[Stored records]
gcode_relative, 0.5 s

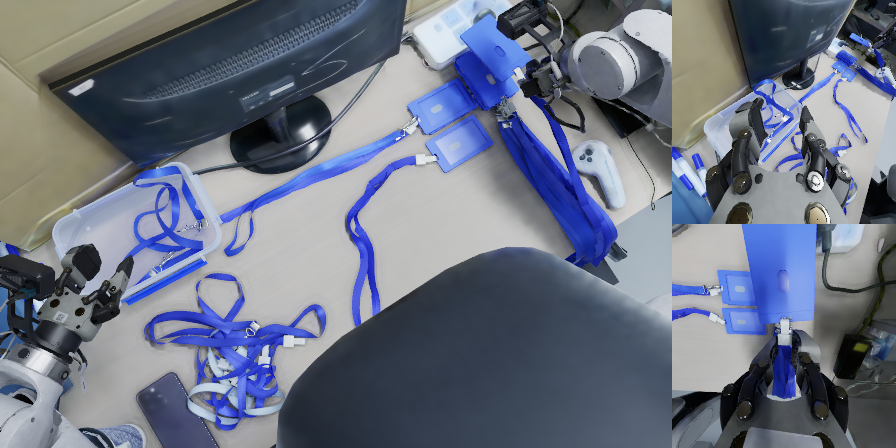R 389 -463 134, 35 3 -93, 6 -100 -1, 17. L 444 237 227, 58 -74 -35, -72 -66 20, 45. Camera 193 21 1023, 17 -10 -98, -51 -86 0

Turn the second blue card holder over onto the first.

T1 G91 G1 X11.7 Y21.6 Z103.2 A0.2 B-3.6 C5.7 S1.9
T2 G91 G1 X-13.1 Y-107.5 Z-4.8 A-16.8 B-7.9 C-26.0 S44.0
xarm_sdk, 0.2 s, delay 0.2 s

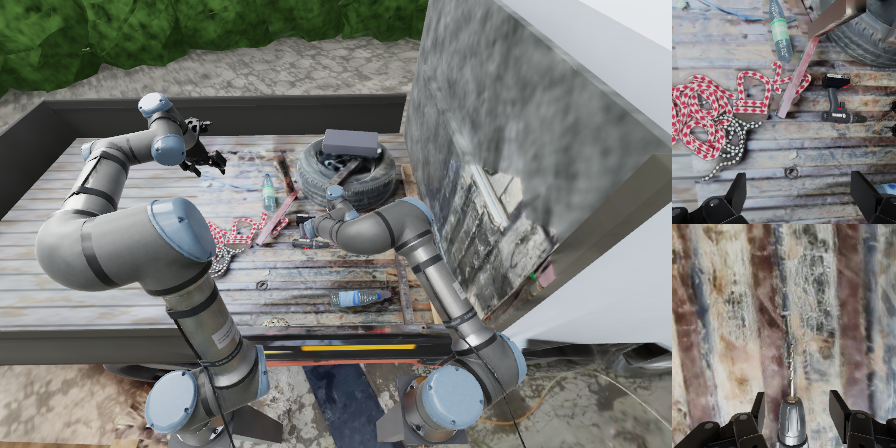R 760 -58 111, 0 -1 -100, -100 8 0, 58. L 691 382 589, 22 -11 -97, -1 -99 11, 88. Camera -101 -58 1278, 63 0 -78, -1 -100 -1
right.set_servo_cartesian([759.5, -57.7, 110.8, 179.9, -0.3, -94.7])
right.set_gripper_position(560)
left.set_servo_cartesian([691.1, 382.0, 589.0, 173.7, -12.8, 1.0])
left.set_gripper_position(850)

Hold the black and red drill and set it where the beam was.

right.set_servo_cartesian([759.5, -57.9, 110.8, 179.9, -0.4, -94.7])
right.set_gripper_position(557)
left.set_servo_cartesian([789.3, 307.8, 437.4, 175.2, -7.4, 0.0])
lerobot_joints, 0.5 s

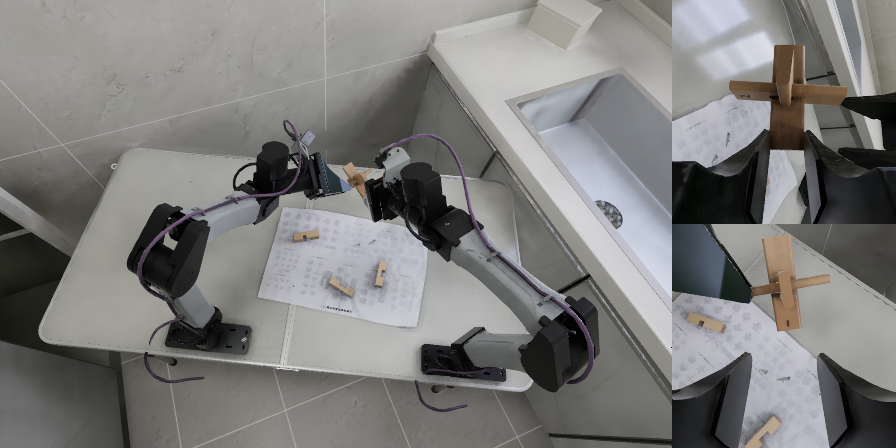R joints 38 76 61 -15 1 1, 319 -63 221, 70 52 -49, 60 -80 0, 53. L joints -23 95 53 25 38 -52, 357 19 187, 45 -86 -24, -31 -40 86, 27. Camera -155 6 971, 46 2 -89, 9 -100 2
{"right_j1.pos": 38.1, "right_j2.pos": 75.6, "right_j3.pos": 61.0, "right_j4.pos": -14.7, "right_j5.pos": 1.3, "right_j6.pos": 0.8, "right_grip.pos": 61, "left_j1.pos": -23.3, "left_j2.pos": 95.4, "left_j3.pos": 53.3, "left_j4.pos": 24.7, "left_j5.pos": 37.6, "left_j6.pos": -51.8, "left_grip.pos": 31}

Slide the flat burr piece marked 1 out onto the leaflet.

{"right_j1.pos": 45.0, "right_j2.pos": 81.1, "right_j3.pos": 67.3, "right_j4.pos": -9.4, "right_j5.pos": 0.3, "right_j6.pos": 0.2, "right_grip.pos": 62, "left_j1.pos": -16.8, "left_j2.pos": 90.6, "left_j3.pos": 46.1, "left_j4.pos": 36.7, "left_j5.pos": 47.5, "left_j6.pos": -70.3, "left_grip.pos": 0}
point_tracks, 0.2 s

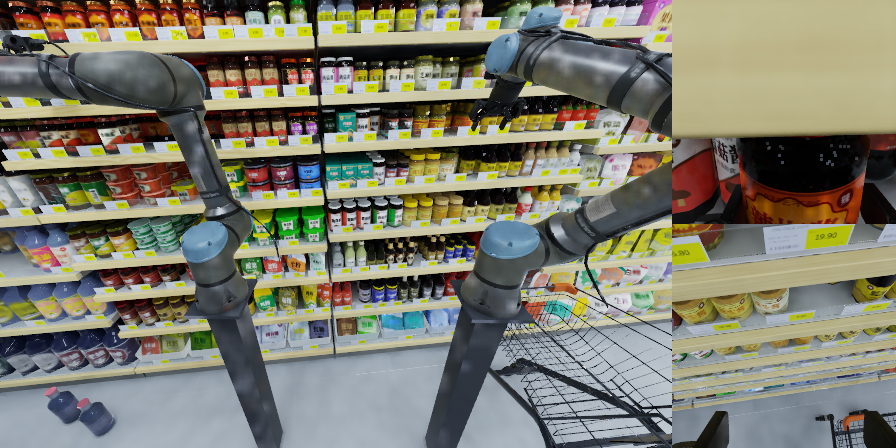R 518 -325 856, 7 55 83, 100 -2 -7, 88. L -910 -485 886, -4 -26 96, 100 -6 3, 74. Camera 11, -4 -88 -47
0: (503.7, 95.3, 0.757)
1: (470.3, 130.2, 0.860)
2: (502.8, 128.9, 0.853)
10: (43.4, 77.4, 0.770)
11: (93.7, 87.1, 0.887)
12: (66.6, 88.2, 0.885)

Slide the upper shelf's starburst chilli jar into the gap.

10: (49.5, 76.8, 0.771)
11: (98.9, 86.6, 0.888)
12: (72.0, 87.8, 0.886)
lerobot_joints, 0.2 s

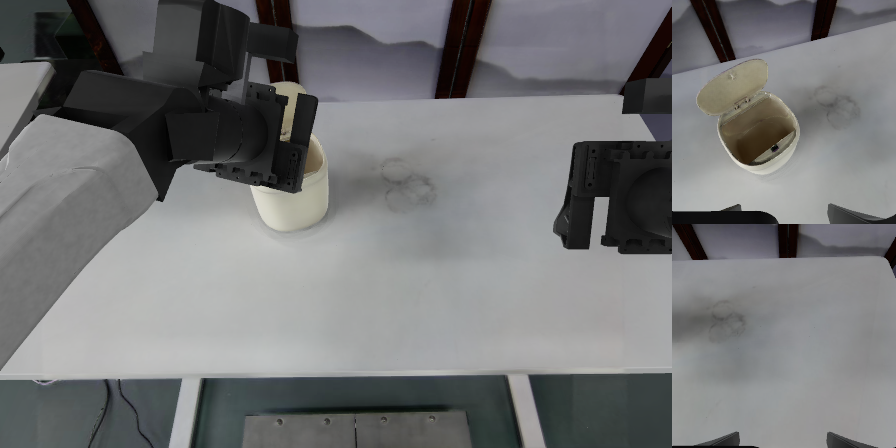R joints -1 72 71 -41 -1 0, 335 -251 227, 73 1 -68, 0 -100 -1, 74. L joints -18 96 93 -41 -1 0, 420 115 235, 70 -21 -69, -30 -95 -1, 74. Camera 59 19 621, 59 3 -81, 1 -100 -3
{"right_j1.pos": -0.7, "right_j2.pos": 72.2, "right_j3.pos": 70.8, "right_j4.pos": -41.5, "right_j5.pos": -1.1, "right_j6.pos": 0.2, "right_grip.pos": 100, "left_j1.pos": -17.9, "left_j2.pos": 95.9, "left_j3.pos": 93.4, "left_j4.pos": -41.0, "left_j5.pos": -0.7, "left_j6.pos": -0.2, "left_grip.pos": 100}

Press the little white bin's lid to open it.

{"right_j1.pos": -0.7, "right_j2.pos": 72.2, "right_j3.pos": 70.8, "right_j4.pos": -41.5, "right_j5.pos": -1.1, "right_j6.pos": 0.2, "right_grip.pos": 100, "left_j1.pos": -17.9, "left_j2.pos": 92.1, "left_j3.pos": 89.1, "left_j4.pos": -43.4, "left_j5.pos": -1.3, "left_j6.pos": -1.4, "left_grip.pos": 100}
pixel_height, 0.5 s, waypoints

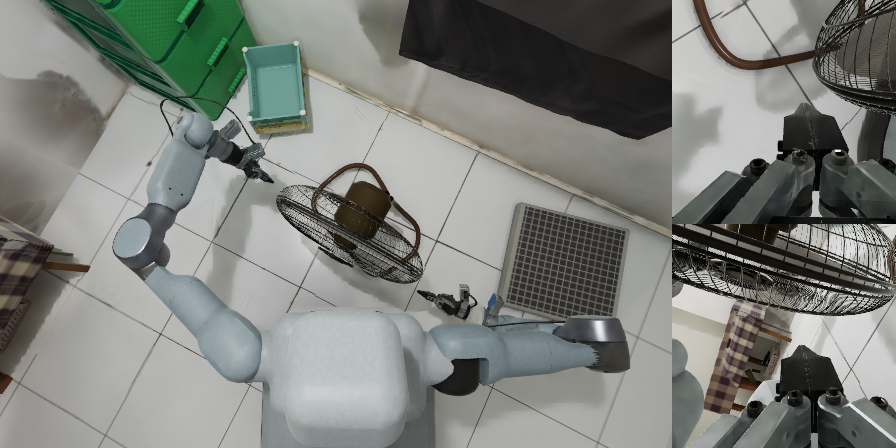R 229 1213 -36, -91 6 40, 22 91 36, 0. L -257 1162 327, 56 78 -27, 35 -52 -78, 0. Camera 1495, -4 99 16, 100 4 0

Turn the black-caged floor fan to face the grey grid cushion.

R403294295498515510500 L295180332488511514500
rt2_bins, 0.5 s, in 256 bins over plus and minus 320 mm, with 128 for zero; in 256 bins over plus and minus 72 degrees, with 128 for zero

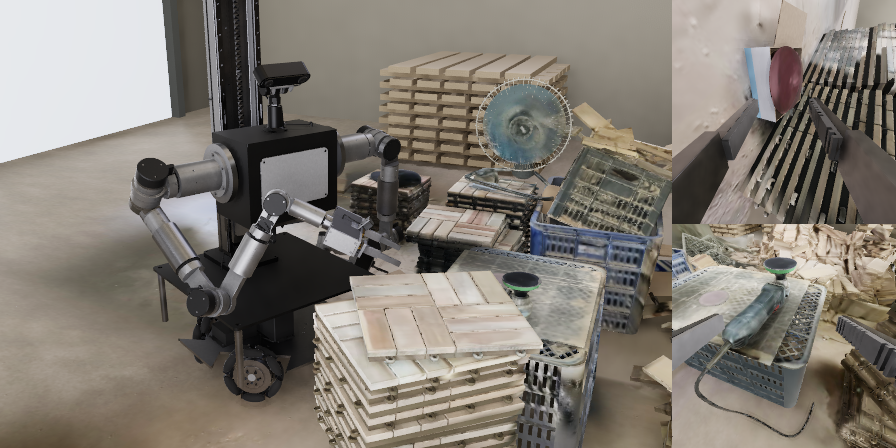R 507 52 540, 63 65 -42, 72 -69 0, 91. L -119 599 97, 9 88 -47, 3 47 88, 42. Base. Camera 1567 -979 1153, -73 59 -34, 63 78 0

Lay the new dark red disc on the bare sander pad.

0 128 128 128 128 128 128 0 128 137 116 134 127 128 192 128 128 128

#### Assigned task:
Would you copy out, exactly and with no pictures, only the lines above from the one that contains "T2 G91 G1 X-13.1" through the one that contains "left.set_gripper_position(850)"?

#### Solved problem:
T2 G91 G1 X-13.1 Y-107.5 Z-4.8 A-16.8 B-7.9 C-26.0 S44.0
xarm_sdk, 0.2 s, delay 0.2 s

R 760 -58 111, 0 -1 -100, -100 8 0, 58. L 691 382 589, 22 -11 -97, -1 -99 11, 88. Camera -101 -58 1278, 63 0 -78, -1 -100 -1
right.set_servo_cartesian([759.5, -57.7, 110.8, 179.9, -0.3, -94.7])
right.set_gripper_position(560)
left.set_servo_cartesian([691.1, 382.0, 589.0, 173.7, -12.8, 1.0])
left.set_gripper_position(850)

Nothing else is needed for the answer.